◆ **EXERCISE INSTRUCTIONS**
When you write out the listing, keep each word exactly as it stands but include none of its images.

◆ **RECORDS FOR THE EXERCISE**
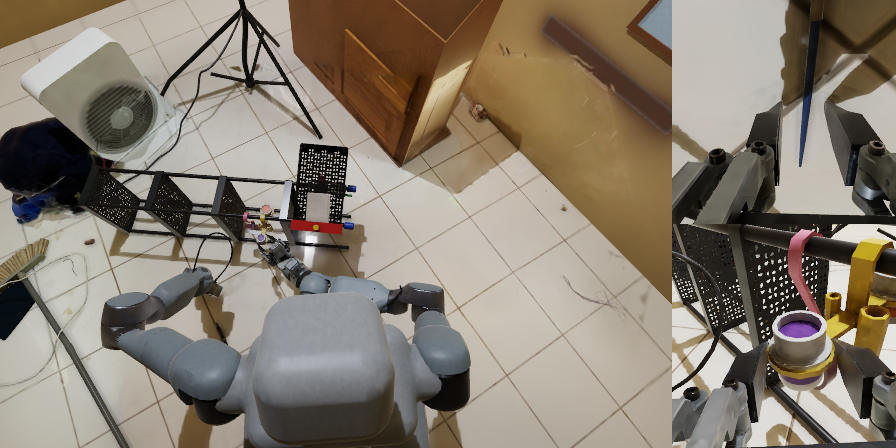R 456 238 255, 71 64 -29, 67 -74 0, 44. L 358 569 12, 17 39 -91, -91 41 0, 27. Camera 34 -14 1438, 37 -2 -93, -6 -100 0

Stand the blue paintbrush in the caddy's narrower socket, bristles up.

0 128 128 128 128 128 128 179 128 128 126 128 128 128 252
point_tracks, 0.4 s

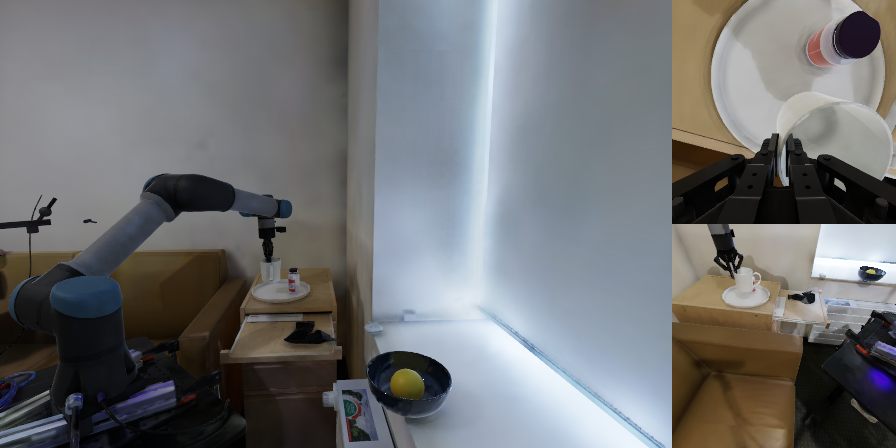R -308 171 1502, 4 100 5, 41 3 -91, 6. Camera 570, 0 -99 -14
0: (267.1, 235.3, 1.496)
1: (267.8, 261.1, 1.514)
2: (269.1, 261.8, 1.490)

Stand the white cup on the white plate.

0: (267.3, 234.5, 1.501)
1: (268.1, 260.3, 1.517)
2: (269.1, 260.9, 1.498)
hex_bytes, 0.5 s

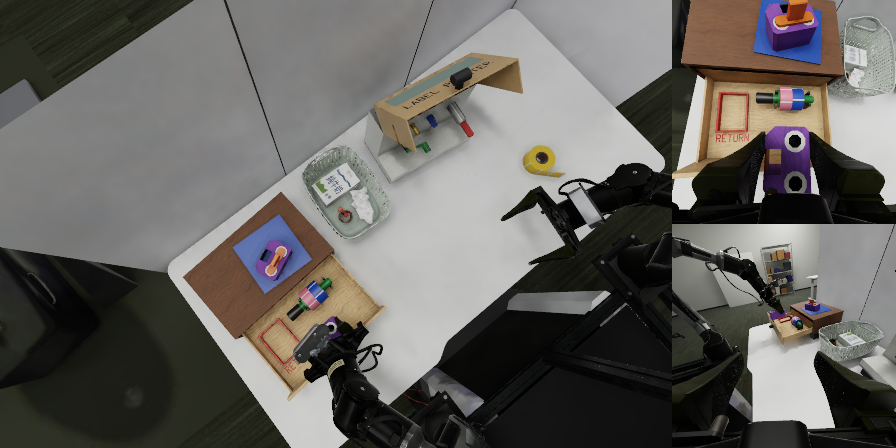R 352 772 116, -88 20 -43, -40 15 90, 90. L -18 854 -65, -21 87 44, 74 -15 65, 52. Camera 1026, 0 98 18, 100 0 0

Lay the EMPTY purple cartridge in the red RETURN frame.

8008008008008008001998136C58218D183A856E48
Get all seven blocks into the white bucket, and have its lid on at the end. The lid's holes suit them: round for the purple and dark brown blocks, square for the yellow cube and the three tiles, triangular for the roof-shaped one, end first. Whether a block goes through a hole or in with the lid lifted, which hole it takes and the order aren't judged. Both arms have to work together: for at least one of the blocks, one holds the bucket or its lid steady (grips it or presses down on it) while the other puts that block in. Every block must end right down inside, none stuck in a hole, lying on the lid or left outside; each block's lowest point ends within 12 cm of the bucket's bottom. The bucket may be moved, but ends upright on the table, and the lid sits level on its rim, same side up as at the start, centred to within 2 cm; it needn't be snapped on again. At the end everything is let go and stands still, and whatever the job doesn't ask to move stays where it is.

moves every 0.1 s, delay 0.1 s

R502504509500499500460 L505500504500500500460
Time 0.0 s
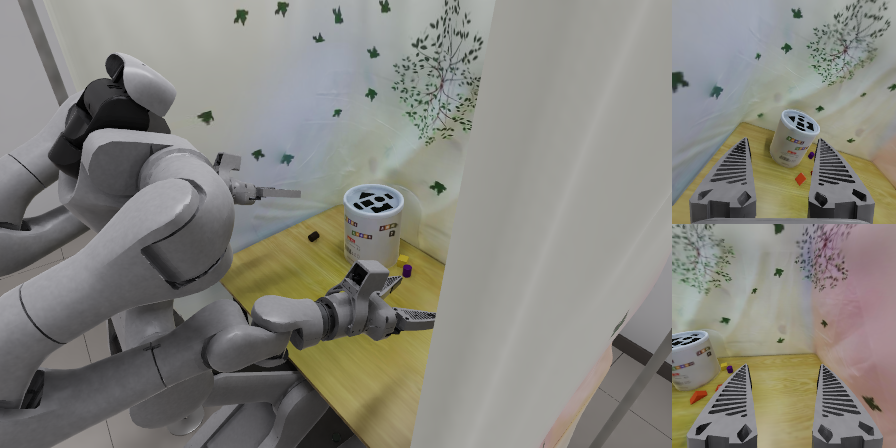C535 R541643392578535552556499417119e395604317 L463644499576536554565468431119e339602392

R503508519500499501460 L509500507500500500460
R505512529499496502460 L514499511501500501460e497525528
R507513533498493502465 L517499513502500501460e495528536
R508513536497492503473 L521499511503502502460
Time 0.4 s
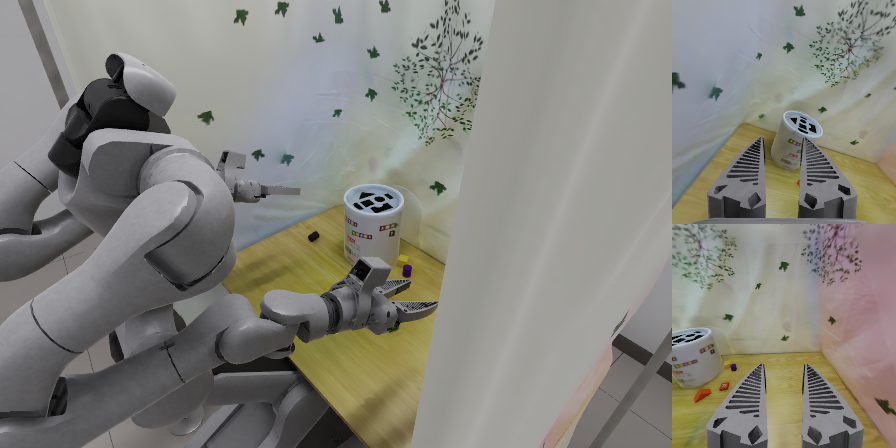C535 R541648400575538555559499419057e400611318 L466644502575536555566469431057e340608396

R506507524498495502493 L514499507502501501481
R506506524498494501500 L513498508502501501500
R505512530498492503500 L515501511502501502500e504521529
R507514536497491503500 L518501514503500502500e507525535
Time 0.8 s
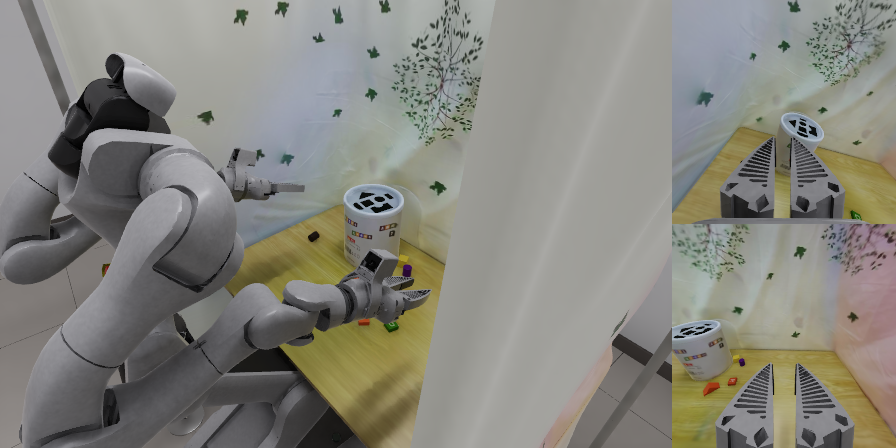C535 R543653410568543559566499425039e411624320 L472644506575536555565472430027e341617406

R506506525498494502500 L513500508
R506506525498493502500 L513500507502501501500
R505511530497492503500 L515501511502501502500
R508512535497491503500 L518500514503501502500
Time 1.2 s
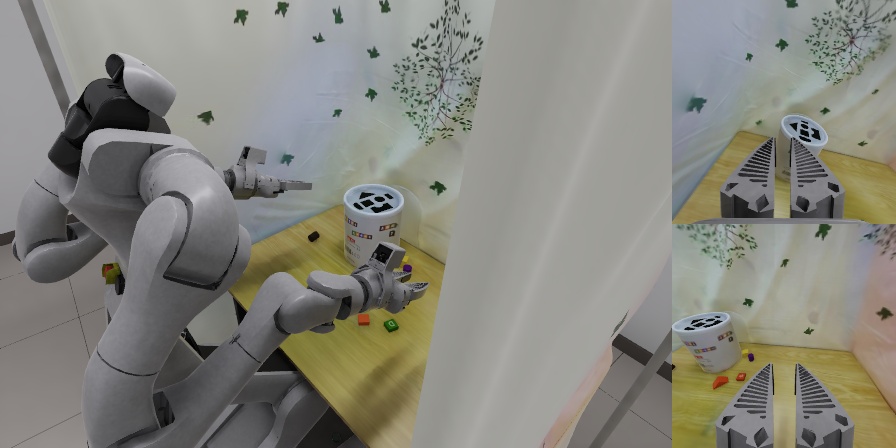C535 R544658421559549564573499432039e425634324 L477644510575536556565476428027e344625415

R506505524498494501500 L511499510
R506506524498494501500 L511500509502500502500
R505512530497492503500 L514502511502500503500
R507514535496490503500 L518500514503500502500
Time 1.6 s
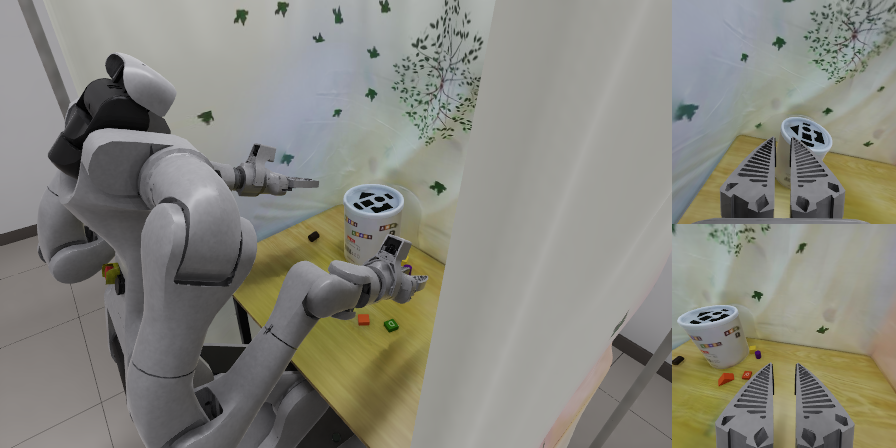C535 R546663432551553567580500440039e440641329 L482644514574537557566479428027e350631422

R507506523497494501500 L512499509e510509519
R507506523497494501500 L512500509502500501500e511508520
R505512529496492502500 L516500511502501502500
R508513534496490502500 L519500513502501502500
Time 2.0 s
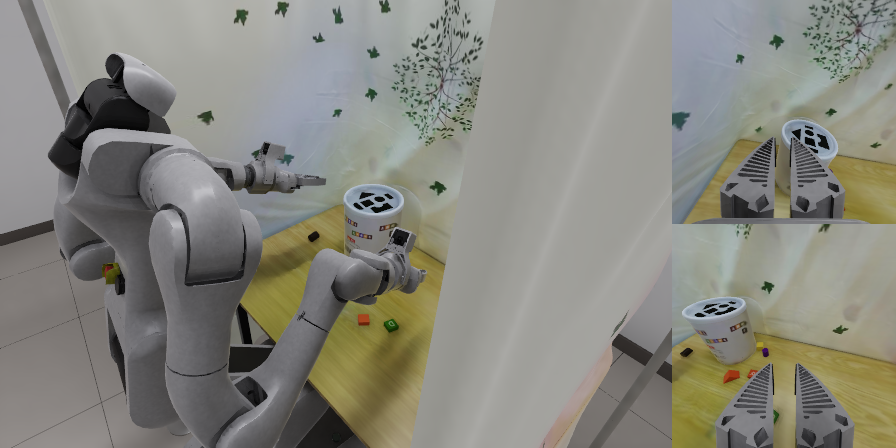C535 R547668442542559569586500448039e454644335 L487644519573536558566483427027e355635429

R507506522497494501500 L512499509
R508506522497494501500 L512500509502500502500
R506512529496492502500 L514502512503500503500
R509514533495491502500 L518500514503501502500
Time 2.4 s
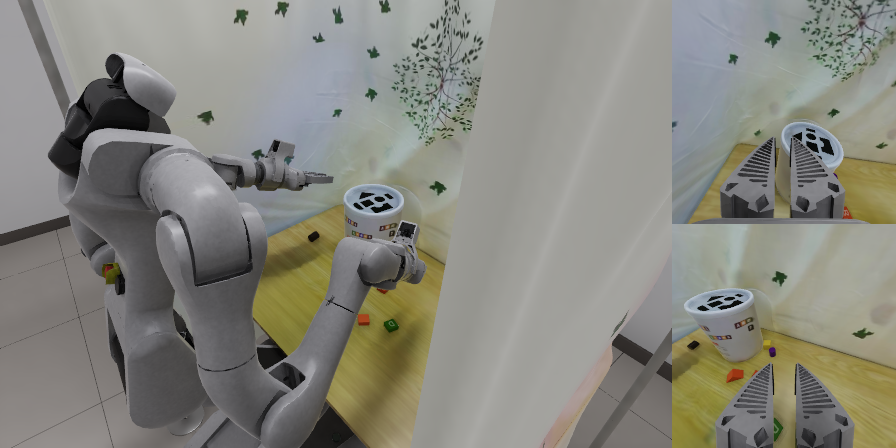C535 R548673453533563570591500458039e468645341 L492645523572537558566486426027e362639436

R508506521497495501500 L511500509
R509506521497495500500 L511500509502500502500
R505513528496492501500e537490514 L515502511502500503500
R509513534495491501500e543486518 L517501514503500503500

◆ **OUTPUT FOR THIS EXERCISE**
R 456 238 255, 71 64 -29, 67 -74 0, 44. L 358 569 12, 17 39 -91, -91 41 0, 27. Camera 34 -14 1438, 37 -2 -93, -6 -100 0

Stand the blue paintbrush in the caddy's narrower socket, bristles up.

0 128 128 128 128 128 128 179 128 128 126 128 128 128 252
point_tracks, 0.4 s

R -308 171 1502, 4 100 5, 41 3 -91, 6. Camera 570, 0 -99 -14
0: (267.1, 235.3, 1.496)
1: (267.8, 261.1, 1.514)
2: (269.1, 261.8, 1.490)

Stand the white cup on the white plate.

0: (267.3, 234.5, 1.501)
1: (268.1, 260.3, 1.517)
2: (269.1, 260.9, 1.498)
hex_bytes, 0.5 s

R 352 772 116, -88 20 -43, -40 15 90, 90. L -18 854 -65, -21 87 44, 74 -15 65, 52. Camera 1026, 0 98 18, 100 0 0

Lay the EMPTY purple cartridge in the red RETURN frame.

8008008008008008001998136C58218D183A856E48
Get all seven blocks into the white bucket, and have its lid on at the end. The lid's holes suit them: round for the purple and dark brown blocks, square for the yellow cube and the three tiles, triangular for the roof-shaped one, end first. Whether a block goes through a hole or in with the lid lifted, which hole it takes and the order aren't judged. Both arms have to work together: for at least one of the blocks, one holds the bucket or its lid steady (grips it or presses down on it) while the other puts that block in. Every block must end right down inside, none stuck in a hole, lying on the lid or left outside; each block's lowest point ends within 12 cm of the bucket's bottom. The bucket may be moved, but ends upright on the table, and the lid sits level on its rim, same side up as at the start, centred to within 2 cm; it needn't be snapped on again. At the end everything is let go and stands still, and whatever the job doesn't ask to move stays where it is.

moves every 0.1 s, delay 0.1 s

R502504509500499500460 L505500504500500500460
Time 0.0 s
C535 R541643392578535552556499417119e395604317 L463644499576536554565468431119e339602392

R503508519500499501460 L509500507500500500460
R505512529499496502460 L514499511501500501460e497525528
R507513533498493502465 L517499513502500501460e495528536
R508513536497492503473 L521499511503502502460
Time 0.4 s
C535 R541648400575538555559499419057e400611318 L466644502575536555566469431057e340608396

R506507524498495502493 L514499507502501501481
R506506524498494501500 L513498508502501501500
R505512530498492503500 L515501511502501502500e504521529
R507514536497491503500 L518501514503500502500e507525535
Time 0.8 s
C535 R543653410568543559566499425039e411624320 L472644506575536555565472430027e341617406

R506506525498494502500 L513500508
R506506525498493502500 L513500507502501501500
R505511530497492503500 L515501511502501502500
R508512535497491503500 L518500514503501502500
Time 1.2 s
C535 R544658421559549564573499432039e425634324 L477644510575536556565476428027e344625415

R506505524498494501500 L511499510
R506506524498494501500 L511500509502500502500
R505512530497492503500 L514502511502500503500
R507514535496490503500 L518500514503500502500
Time 1.6 s
C535 R546663432551553567580500440039e440641329 L482644514574537557566479428027e350631422

R507506523497494501500 L512499509e510509519
R507506523497494501500 L512500509502500501500e511508520
R505512529496492502500 L516500511502501502500
R508513534496490502500 L519500513502501502500
Time 2.0 s
C535 R547668442542559569586500448039e454644335 L487644519573536558566483427027e355635429

R507506522497494501500 L512499509
R508506522497494501500 L512500509502500502500
R506512529496492502500 L514502512503500503500
R509514533495491502500 L518500514503501502500
Time 2.4 s
C535 R548673453533563570591500458039e468645341 L492645523572537558566486426027e362639436

R508506521497495501500 L511500509
R509506521497495500500 L511500509502500502500
R505513528496492501500e537490514 L515502511502500503500
R509513534495491501500e543486518 L517501514503500503500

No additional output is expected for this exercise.